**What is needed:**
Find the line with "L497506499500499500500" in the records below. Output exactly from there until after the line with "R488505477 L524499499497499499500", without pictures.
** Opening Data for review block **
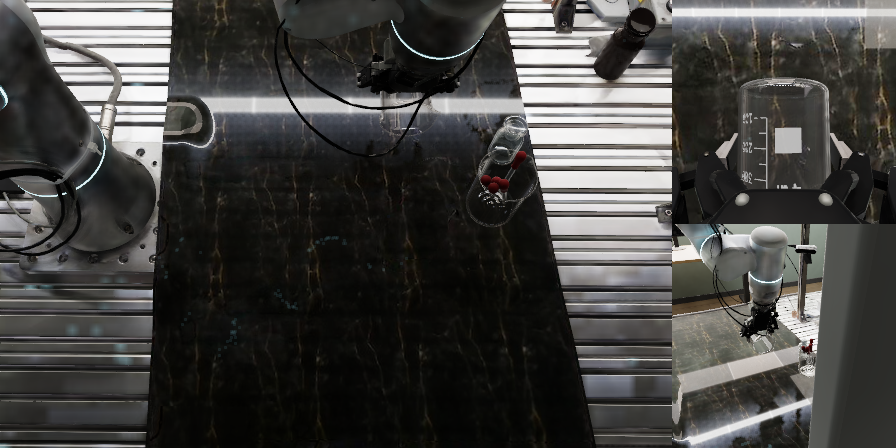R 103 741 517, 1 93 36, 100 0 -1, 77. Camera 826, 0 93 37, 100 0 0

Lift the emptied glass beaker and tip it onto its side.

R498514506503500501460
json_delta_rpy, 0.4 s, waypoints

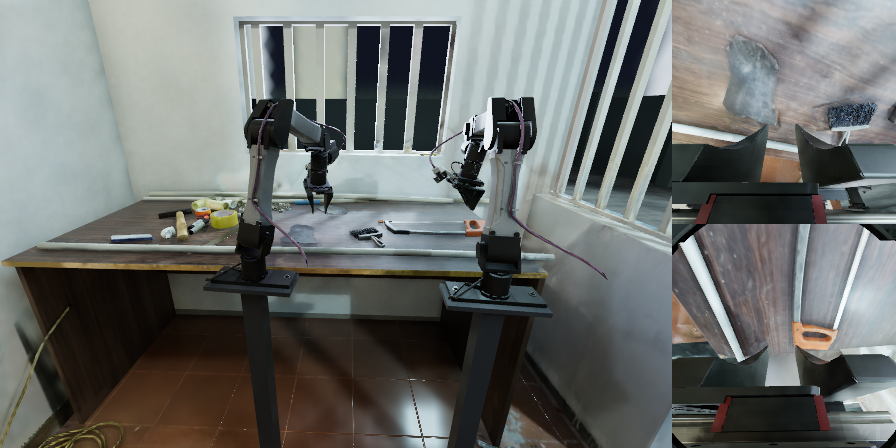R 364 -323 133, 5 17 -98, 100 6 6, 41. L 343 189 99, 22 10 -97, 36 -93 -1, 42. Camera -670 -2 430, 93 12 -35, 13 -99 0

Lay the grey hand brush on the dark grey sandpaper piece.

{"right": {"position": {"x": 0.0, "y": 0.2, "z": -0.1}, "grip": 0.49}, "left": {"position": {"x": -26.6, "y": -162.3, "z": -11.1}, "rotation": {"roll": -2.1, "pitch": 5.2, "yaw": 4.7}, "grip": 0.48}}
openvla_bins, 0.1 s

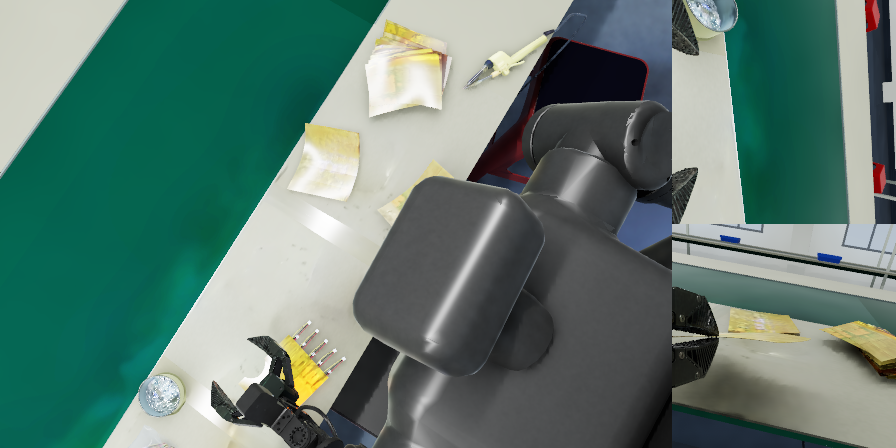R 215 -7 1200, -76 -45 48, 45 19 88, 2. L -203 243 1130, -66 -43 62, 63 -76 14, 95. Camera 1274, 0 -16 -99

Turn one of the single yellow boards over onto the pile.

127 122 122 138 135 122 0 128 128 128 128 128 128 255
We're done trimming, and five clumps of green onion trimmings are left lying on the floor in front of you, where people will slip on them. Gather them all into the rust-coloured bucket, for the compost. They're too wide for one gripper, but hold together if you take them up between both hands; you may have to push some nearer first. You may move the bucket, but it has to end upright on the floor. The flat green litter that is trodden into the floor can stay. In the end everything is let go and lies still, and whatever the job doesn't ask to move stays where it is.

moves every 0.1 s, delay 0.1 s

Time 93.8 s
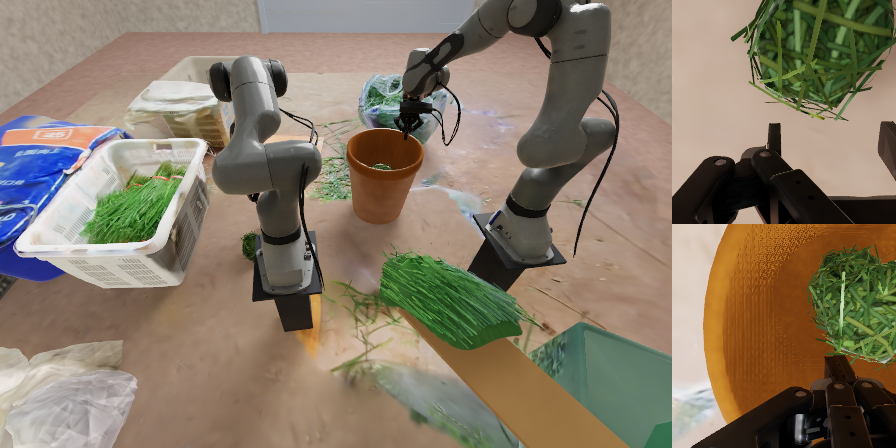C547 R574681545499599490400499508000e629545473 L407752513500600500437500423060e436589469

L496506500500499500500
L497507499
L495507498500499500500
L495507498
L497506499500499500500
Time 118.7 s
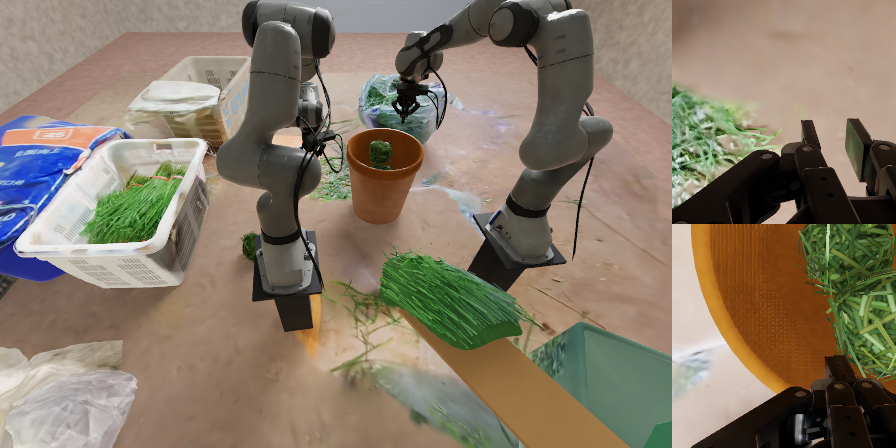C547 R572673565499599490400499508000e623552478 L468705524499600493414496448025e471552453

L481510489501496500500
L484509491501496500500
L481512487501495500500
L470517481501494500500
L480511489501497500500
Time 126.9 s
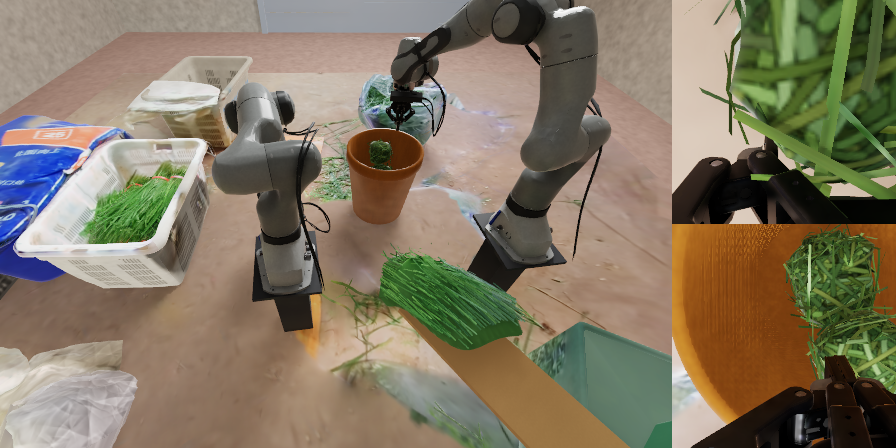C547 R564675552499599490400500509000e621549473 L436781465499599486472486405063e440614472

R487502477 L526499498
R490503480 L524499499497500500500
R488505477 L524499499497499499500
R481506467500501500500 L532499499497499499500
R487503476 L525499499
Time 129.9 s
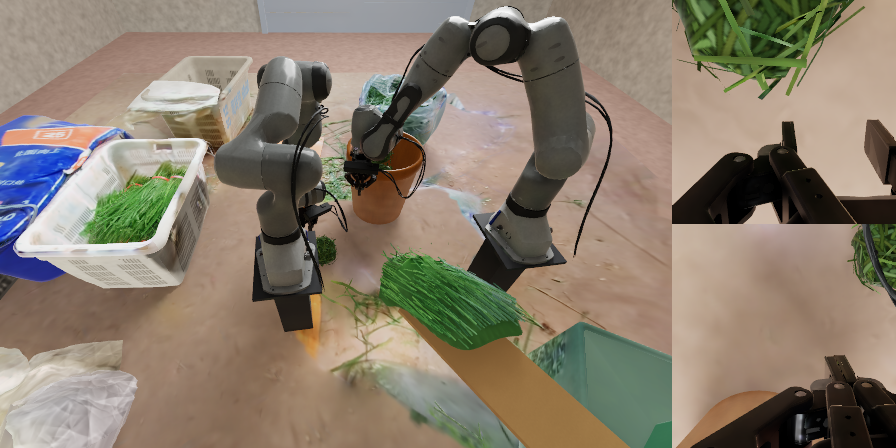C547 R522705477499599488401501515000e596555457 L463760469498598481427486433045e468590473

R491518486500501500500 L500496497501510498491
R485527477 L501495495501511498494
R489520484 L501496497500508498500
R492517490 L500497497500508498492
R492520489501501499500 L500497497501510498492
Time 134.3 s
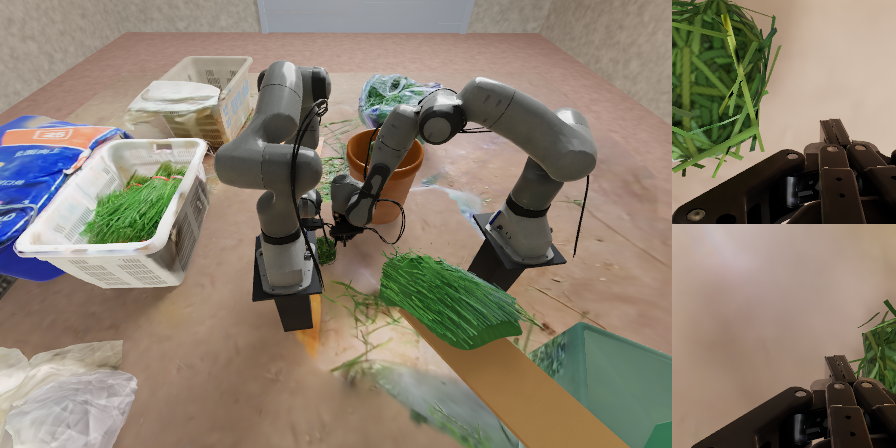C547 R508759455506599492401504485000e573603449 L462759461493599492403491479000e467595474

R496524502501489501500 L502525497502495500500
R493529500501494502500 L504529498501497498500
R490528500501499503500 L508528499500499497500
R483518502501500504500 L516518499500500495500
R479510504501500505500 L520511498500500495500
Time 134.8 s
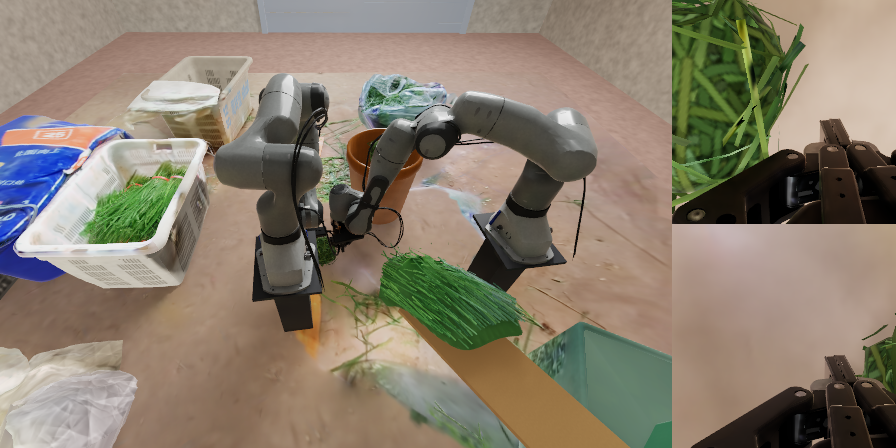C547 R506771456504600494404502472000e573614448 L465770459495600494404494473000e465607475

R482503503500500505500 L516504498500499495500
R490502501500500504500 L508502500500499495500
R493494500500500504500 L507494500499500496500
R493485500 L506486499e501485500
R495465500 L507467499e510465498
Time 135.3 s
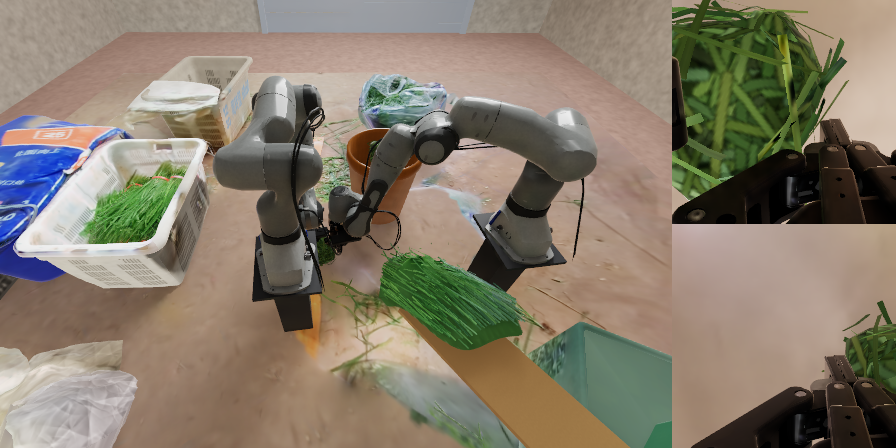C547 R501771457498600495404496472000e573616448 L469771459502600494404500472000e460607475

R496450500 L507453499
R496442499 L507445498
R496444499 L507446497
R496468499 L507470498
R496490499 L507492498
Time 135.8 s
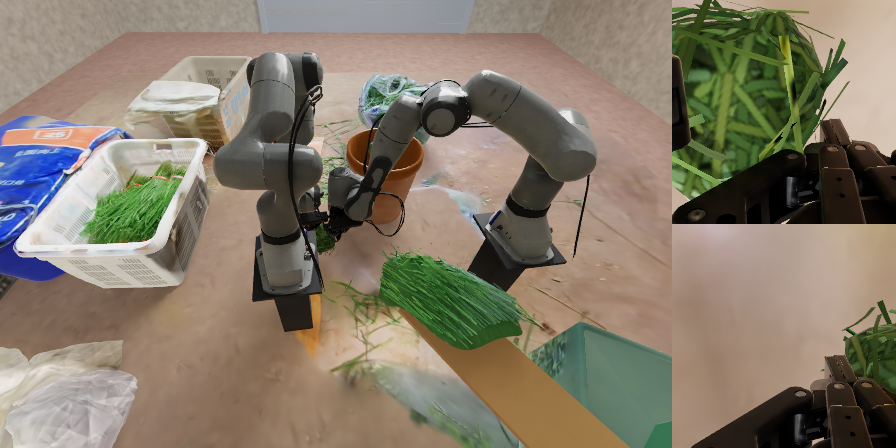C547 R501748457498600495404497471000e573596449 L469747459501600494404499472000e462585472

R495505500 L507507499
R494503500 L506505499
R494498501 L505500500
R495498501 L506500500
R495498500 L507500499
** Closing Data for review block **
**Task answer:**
L497506499500499500500
Time 118.7 s
C547 R572673565499599490400499508000e623552478 L468705524499600493414496448025e471552453

L481510489501496500500
L484509491501496500500
L481512487501495500500
L470517481501494500500
L480511489501497500500
Time 126.9 s
C547 R564675552499599490400500509000e621549473 L436781465499599486472486405063e440614472

R487502477 L526499498
R490503480 L524499499497500500500
R488505477 L524499499497499499500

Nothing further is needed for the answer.